Le presse erano collocate lungo i due lati di un lungo corridoio centrale con una lunghezza pari a circa 60 metri. La sfida è stata quella di trovare una soluzione al servizio delle presse, che fosse flessibile per permettere attività di manutenzione e set up delle stesse, evitando di creare “barriere” che ostacolassero o rendessero difficili queste attività da parte del cliente. Fino a quel momento sul tavolo avevamo soltanto la soluzione classica composta da conveyor continui, ma per il progetto in essere non era stata ritenuta la soluzione ottimale. La svolta è avvenuta con l’inserimento della tecnologia mobile robot di Omron. Una svolta importante, in quanto in quegli anni in Italia si parlava ben poco di mobile robot. Noi ci abbiamo creduto, il cliente ci ha dato fiducia e il progetto è stato portato a termine con successo.
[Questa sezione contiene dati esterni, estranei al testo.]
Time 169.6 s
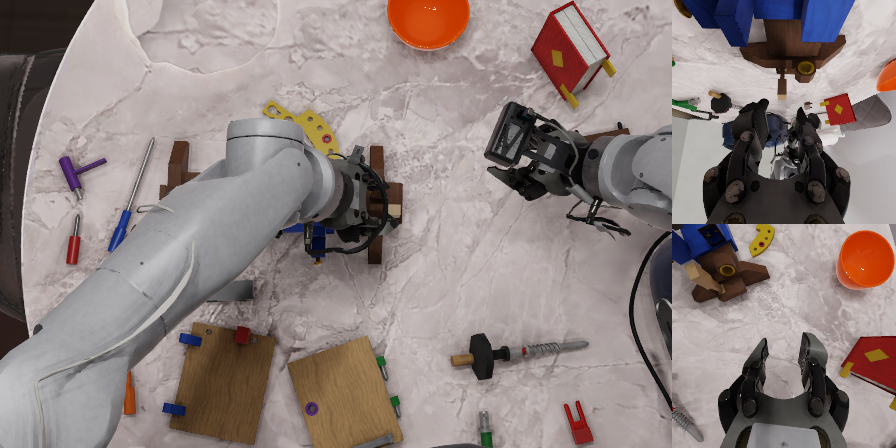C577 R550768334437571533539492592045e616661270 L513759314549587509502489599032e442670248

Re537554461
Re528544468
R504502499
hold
L’impianto di Bisio ha visto aumentare le sue performance, perché la soluzione implementata è scalabile – precisa Roberto Natali -. Infatti, nello stesso impianto, sono state inserite due nuove macchine”.

Omron Solution Partner

È stato questo, dunque, il primo passo che ha portato LCS all’inserimento della tecnologia nei propri progetti. “Nel 2019 abbiamo siglato una vera e propria partnership con Omron di cui siamo diventati Omron Solution Partner e abbiamo cominciato a proporre questa tecnologia in diversi nostri progetti – dice Natali -: se ne sono presentati molti in cui la tecnologia calzava a pennello, per piccole e grande movimentazioni”.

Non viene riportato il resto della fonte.